Integration with Existing Systems: Use platforms well-integrated with your business’s key operational solutions to simplify deployment.
4. Develop Trusted Decision Intelligence
Transparency and Ethics: Develop AI systems with transparency and ethics in mind to build trust among stakeholders.
Explainable AI: Use platforms with explainable AI tools to make decisions understandable and build confidence.
5. Ensure Scalability
Accessible Technology: Implement a platform that lowers the barrier to entry for DI, enabling various business users to leverage it.
Consistent Best Practices: Ensure solutions are developed consistently across the organization using a DI platform.
6. Engage Stakeholders and Allocate Resources
Collaborative Approach: Engage stakeholders across departments to foster buy-in and ensure comprehensive strategy alignment.
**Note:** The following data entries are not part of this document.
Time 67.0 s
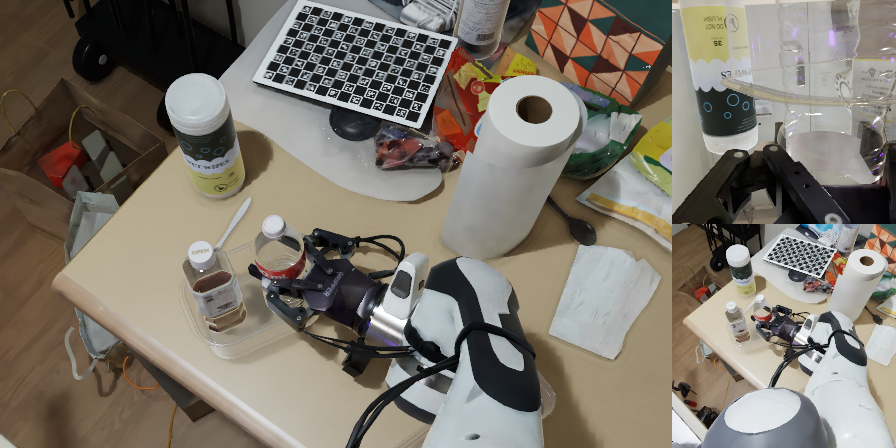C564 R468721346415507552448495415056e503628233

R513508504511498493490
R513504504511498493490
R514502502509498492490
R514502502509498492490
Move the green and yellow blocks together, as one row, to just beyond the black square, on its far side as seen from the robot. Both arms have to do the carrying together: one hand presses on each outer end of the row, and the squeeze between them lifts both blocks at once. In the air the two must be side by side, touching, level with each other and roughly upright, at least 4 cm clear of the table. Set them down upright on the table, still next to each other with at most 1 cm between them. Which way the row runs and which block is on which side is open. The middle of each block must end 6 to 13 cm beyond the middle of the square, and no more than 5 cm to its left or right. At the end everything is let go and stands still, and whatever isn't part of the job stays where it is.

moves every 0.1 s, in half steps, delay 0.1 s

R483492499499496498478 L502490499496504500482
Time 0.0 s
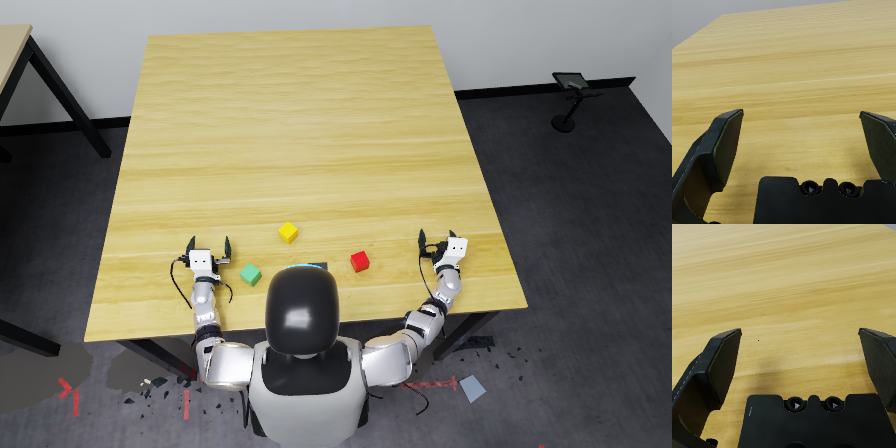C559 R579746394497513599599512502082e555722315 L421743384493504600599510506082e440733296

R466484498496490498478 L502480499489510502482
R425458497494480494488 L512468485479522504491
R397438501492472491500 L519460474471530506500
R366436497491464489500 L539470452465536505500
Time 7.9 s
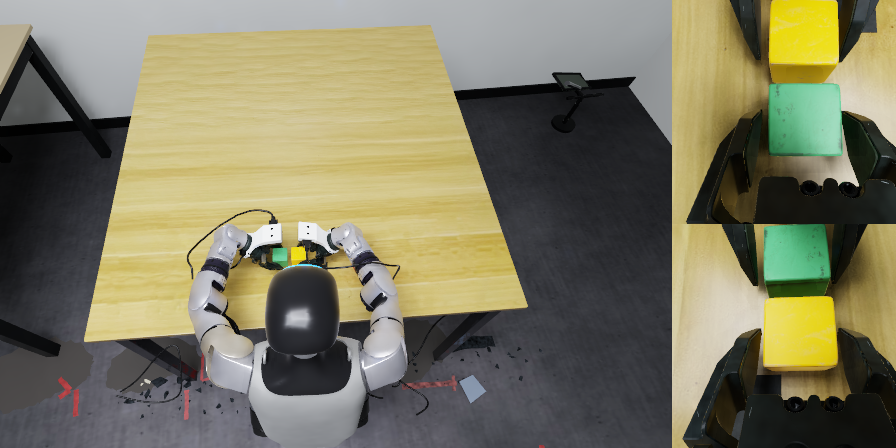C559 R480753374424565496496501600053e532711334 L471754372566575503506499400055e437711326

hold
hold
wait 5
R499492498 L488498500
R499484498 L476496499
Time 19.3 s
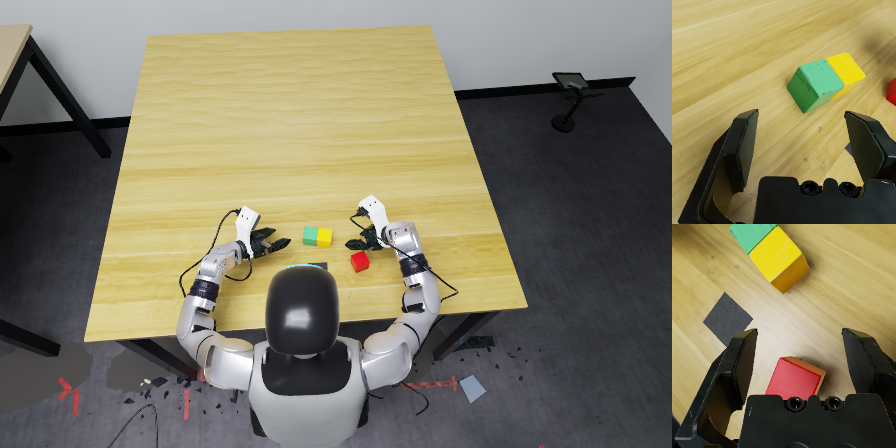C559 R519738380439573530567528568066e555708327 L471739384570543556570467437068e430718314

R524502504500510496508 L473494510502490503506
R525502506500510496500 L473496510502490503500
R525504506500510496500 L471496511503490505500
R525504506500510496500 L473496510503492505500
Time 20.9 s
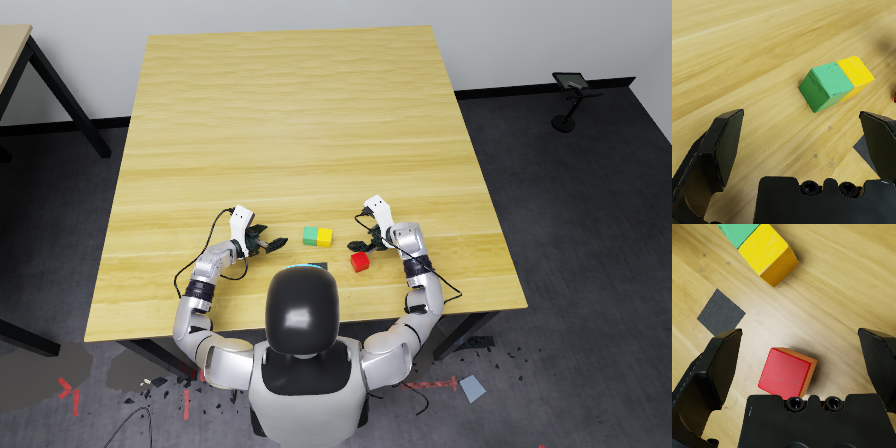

Resource Allocation: Allocate appropriate financial and human resources to manage the integration effectively.
7. Implement and Monitor
Pilot Project: Start with a low-risk pilot project to demonstrate DI’s value before scaling.
Continuous Evaluation: Track key performance indicators (KPIs) and refine the DI approach based on feedback and results.
Conclusion
A Gartner study found that by 2026, 75% of Global 500 companies will apply decision intelligence practices, including the logging of decisions for subsequent analysis. Trusted and contextual data is essential to trigger timely decisions for enterprises. A Decision Intelligence system will validate and streamline data and provide recommendations accelerating the decision-making process of business leaders.